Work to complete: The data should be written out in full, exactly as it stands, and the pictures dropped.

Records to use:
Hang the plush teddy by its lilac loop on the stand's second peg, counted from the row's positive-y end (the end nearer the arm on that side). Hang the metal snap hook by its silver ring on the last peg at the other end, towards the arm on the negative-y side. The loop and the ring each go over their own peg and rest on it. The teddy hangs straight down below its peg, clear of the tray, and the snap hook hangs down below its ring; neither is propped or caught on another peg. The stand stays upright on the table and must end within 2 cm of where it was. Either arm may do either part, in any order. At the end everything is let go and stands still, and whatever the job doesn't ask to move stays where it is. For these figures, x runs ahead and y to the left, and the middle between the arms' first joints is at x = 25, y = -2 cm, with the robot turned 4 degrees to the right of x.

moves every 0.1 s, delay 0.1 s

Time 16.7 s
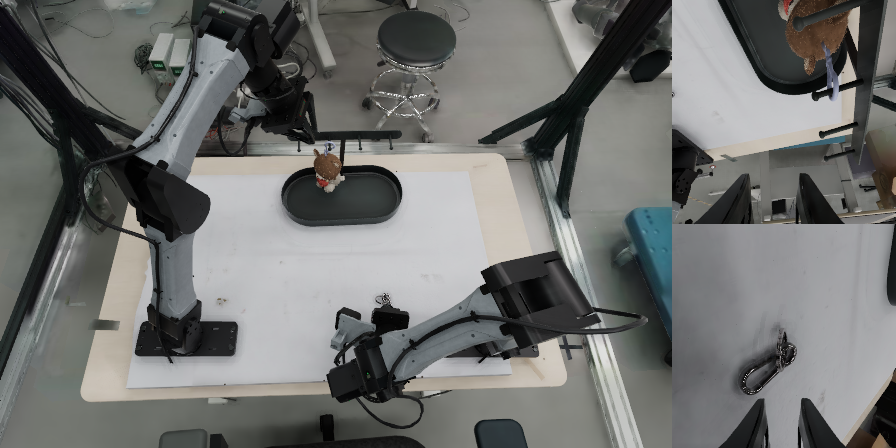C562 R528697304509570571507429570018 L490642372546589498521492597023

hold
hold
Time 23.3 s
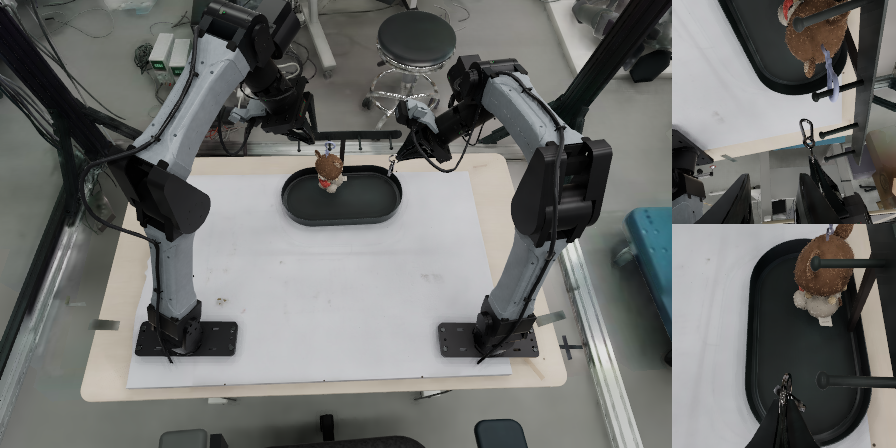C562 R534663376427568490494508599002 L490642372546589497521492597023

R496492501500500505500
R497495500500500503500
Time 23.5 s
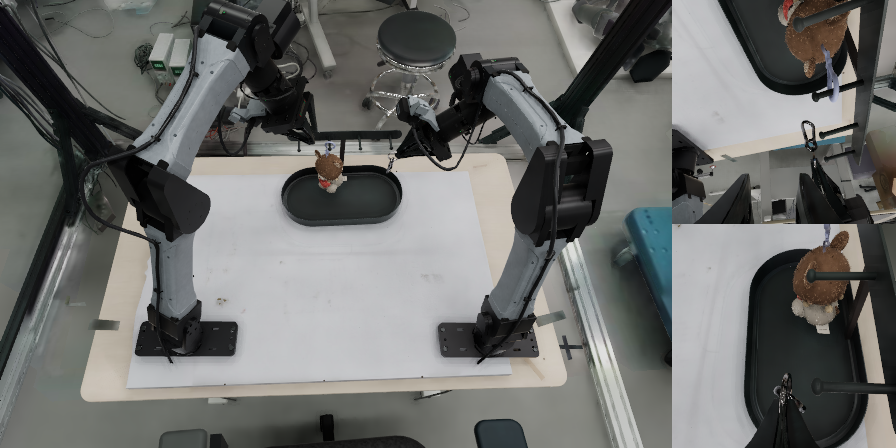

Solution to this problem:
Hang the plush teddy by its lilac loop on the stand's second peg, counted from the row's positive-y end (the end nearer the arm on that side). Hang the metal snap hook by its silver ring on the last peg at the other end, towards the arm on the negative-y side. The loop and the ring each go over their own peg and rest on it. The teddy hangs straight down below its peg, clear of the tray, and the snap hook hangs down below its ring; neither is propped or caught on another peg. The stand stays upright on the table and must end within 2 cm of where it was. Either arm may do either part, in any order. At the end everything is let go and stands still, and whatever the job doesn't ask to move stays where it is. For these figures, x runs ahead and y to the left, and the middle between the arms' first joints is at x = 25, y = -2 cm, with the robot turned 4 degrees to the right of x.

moves every 0.1 s, delay 0.1 s

Time 16.7 s
C562 R528697304509570571507429570018 L490642372546589498521492597023

hold
hold
Time 23.3 s
C562 R534663376427568490494508599002 L490642372546589497521492597023

R496492501500500505500
R497495500500500503500
Time 23.5 s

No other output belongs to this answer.